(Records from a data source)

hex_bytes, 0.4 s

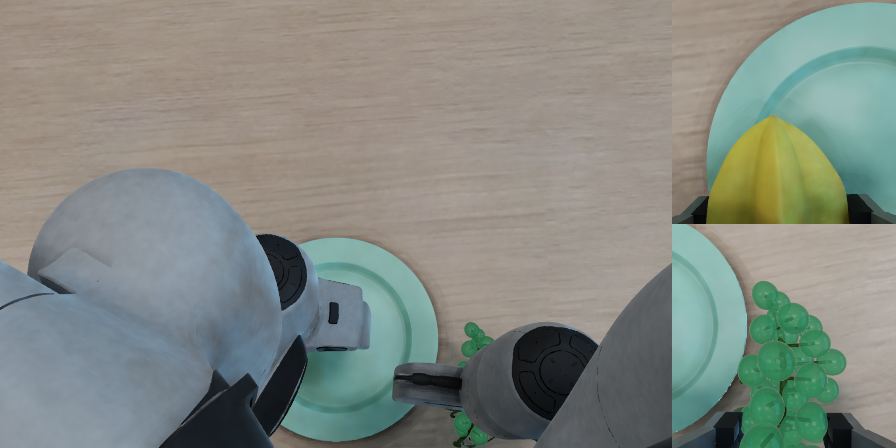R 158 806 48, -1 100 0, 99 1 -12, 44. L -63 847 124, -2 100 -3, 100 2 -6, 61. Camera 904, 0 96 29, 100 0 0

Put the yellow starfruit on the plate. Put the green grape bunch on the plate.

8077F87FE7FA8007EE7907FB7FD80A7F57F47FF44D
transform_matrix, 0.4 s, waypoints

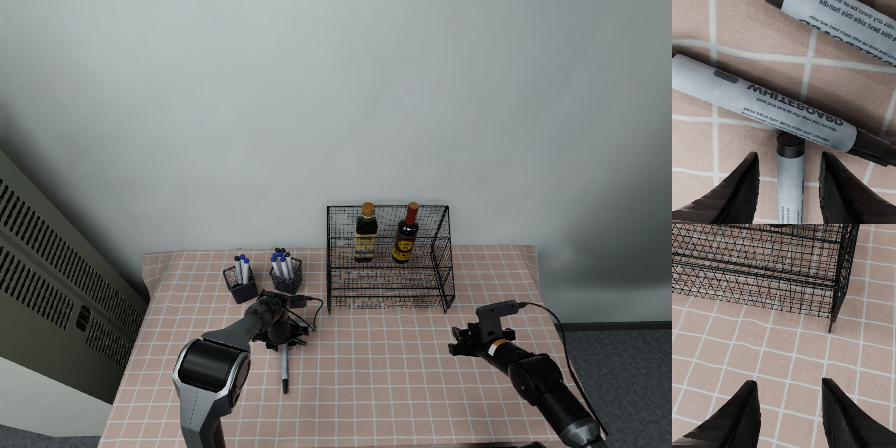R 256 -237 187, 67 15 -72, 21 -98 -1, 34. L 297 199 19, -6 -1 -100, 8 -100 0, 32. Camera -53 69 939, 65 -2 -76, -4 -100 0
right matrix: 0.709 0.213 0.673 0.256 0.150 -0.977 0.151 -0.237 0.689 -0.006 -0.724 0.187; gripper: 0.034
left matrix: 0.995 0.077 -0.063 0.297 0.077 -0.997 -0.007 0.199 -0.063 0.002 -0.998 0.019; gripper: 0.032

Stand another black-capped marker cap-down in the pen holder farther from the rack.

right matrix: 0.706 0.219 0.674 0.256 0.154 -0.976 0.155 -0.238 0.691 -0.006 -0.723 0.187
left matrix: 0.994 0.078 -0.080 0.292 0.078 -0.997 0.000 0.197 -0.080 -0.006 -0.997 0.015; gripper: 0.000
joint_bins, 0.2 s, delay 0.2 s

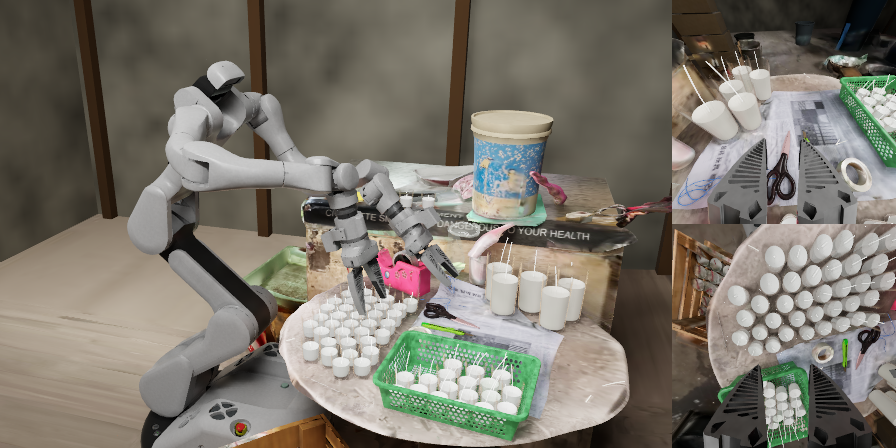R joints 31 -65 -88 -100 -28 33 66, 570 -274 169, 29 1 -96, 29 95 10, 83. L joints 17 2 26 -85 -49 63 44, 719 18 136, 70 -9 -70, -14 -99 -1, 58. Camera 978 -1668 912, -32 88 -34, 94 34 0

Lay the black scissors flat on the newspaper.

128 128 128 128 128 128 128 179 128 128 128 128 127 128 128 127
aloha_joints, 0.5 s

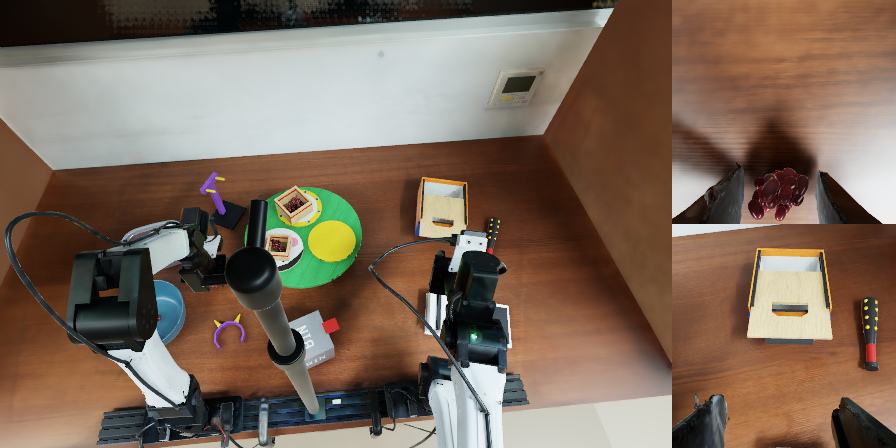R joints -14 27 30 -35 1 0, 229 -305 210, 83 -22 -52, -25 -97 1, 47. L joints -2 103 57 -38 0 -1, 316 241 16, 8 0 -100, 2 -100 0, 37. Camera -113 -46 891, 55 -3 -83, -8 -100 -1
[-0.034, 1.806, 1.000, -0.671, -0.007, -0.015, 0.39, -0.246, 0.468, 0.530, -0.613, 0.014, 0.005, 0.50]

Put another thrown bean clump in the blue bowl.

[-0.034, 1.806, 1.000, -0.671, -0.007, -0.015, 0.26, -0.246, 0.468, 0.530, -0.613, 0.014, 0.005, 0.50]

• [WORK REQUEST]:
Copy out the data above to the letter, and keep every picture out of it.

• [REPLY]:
hex_bytes, 0.4 s

R 158 806 48, -1 100 0, 99 1 -12, 44. L -63 847 124, -2 100 -3, 100 2 -6, 61. Camera 904, 0 96 29, 100 0 0

Put the yellow starfruit on the plate. Put the green grape bunch on the plate.

8077F87FE7FA8007EE7907FB7FD80A7F57F47FF44D
transform_matrix, 0.4 s, waypoints

R 256 -237 187, 67 15 -72, 21 -98 -1, 34. L 297 199 19, -6 -1 -100, 8 -100 0, 32. Camera -53 69 939, 65 -2 -76, -4 -100 0
right matrix: 0.709 0.213 0.673 0.256 0.150 -0.977 0.151 -0.237 0.689 -0.006 -0.724 0.187; gripper: 0.034
left matrix: 0.995 0.077 -0.063 0.297 0.077 -0.997 -0.007 0.199 -0.063 0.002 -0.998 0.019; gripper: 0.032

Stand another black-capped marker cap-down in the pen holder farther from the rack.

right matrix: 0.706 0.219 0.674 0.256 0.154 -0.976 0.155 -0.238 0.691 -0.006 -0.723 0.187
left matrix: 0.994 0.078 -0.080 0.292 0.078 -0.997 0.000 0.197 -0.080 -0.006 -0.997 0.015; gripper: 0.000
joint_bins, 0.2 s, delay 0.2 s

R joints 31 -65 -88 -100 -28 33 66, 570 -274 169, 29 1 -96, 29 95 10, 83. L joints 17 2 26 -85 -49 63 44, 719 18 136, 70 -9 -70, -14 -99 -1, 58. Camera 978 -1668 912, -32 88 -34, 94 34 0

Lay the black scissors flat on the newspaper.

128 128 128 128 128 128 128 179 128 128 128 128 127 128 128 127
aloha_joints, 0.5 s

R joints -14 27 30 -35 1 0, 229 -305 210, 83 -22 -52, -25 -97 1, 47. L joints -2 103 57 -38 0 -1, 316 241 16, 8 0 -100, 2 -100 0, 37. Camera -113 -46 891, 55 -3 -83, -8 -100 -1
[-0.034, 1.806, 1.000, -0.671, -0.007, -0.015, 0.39, -0.246, 0.468, 0.530, -0.613, 0.014, 0.005, 0.50]

Put another thrown bean clump in the blue bowl.

[-0.034, 1.806, 1.000, -0.671, -0.007, -0.015, 0.26, -0.246, 0.468, 0.530, -0.613, 0.014, 0.005, 0.50]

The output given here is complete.